This thesis comprises three studies on the behavioral properties of the stock market by constructing an artificial stock market using the agent-based modeling.
The first study investigates the influences on the price volatility when uninformed traders increase in the market due to the decrease of trading fees. Nowadays, as trading fees decrease, the number of participants of the uninformed traders and also the trade frequency of those participants have increased. This can have influence on the price volatility in the view of an increase in flexibility and heterogeneity. While volatility increases due to the increase in heterogeneity of the total participants, volatility decreases as flexibility increases with the number of participants and trade frequency. So we can see price volatility decrease as uninformed traders increase in the market.
The second study is an inquiry into the relationship between time-horizon of strategy and market, which is conditioned by the trend and volatility of the market price. In markets with the strongly increasing trend of price, long-term investment strategy results in a higher cumulative return than short-term strategy during the same time period. And short-term investment strategy can work better in markets with weakly increasing trend. We can also see that while volatility gives the incentive to use short-term strategy, it is negatively correlated with overall market investment returns.

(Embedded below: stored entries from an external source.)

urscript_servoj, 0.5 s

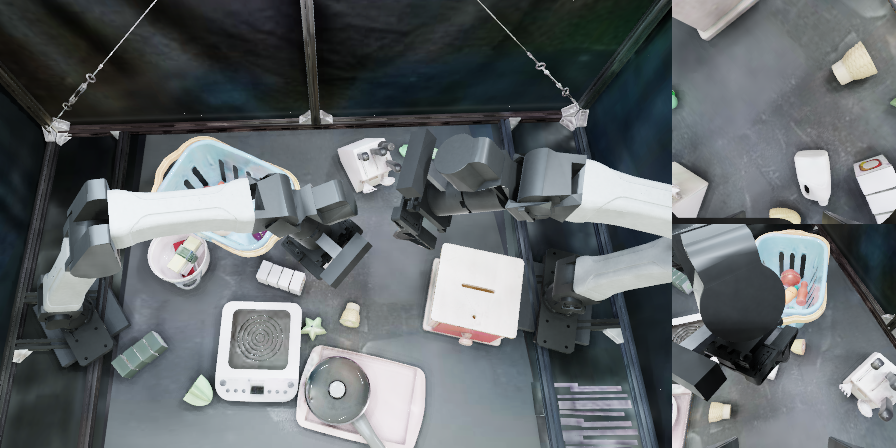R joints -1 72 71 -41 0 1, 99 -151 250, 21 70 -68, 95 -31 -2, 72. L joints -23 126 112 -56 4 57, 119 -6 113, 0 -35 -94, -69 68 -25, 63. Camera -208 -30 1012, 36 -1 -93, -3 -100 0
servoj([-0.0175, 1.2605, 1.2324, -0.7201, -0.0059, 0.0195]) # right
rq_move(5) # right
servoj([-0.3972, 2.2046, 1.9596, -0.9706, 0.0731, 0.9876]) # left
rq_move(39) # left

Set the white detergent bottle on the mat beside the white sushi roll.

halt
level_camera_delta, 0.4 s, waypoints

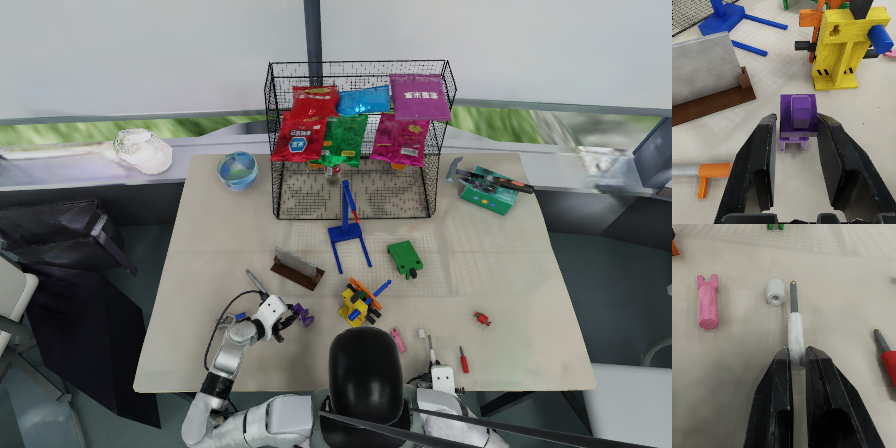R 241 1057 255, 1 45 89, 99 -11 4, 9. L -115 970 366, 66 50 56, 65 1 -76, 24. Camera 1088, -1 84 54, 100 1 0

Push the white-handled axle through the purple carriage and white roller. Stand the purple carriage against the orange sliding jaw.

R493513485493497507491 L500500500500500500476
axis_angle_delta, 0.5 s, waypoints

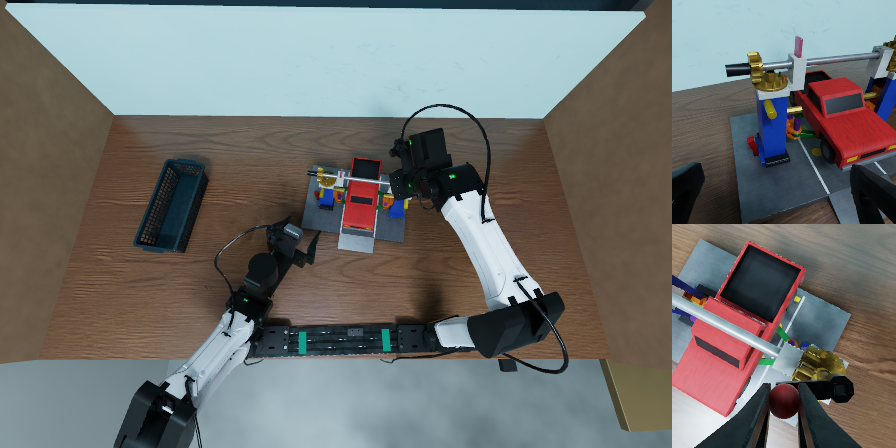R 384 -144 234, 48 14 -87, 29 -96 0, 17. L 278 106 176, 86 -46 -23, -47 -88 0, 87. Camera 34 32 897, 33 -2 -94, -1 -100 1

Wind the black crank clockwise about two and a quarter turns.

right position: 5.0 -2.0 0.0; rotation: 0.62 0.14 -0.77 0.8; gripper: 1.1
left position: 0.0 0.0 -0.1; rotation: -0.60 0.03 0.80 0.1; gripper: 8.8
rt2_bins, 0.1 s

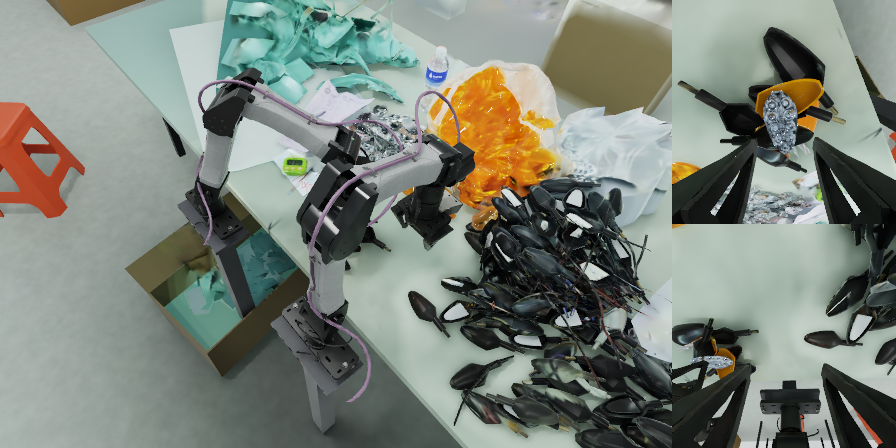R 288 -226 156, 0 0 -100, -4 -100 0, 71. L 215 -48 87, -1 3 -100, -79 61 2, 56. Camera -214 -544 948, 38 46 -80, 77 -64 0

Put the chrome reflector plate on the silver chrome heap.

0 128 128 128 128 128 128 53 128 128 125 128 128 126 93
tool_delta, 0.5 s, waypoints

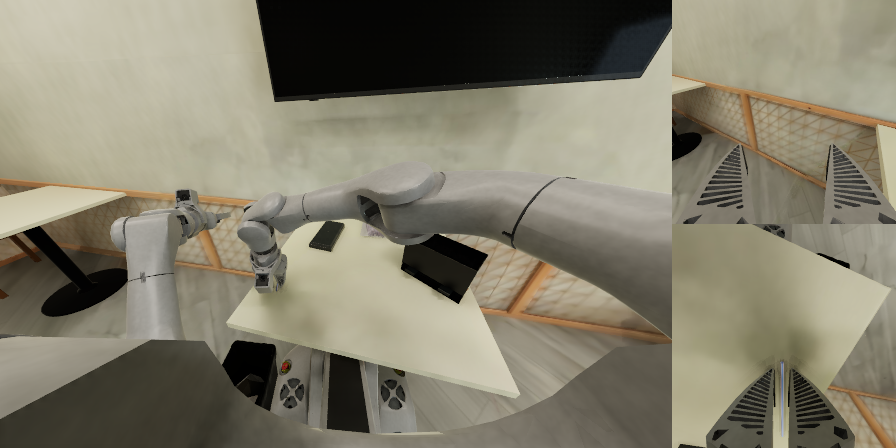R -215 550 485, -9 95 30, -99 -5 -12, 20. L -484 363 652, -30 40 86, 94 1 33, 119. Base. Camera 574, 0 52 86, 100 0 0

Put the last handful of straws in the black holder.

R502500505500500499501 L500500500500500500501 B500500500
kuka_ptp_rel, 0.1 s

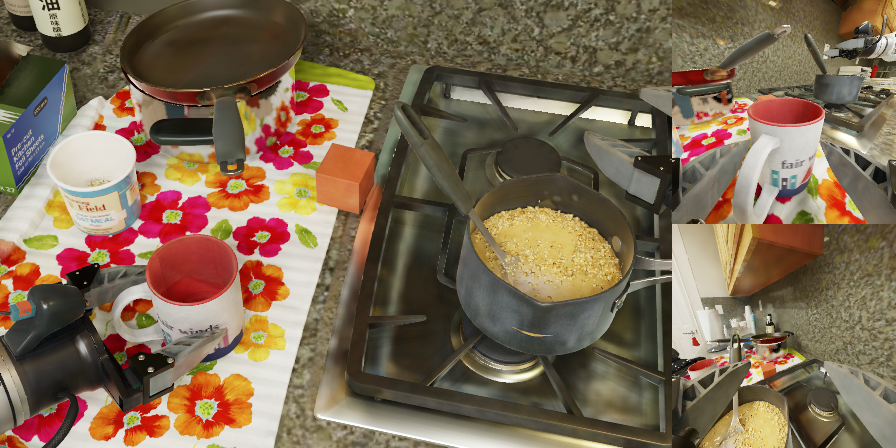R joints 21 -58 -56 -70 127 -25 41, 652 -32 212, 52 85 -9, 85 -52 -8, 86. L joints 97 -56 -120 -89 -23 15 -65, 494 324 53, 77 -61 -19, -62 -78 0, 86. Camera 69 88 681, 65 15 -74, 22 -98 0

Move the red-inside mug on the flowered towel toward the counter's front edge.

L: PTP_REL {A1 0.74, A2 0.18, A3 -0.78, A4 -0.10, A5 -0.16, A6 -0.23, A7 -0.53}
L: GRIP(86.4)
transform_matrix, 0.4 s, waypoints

The final study investigates whether the forecasting behavior of traders and other factors can have influence on the time-series property of the market equilibrium price. In this model, trader forecasts the price of the next period based on the price of the current one. But the time-series of the market equilibrium price does not have an exact autoregressive process of order 1(AR (1)). We also find that the number of traders, variance of expected prices and market growth have influences on the behavioral characteristics of the market price.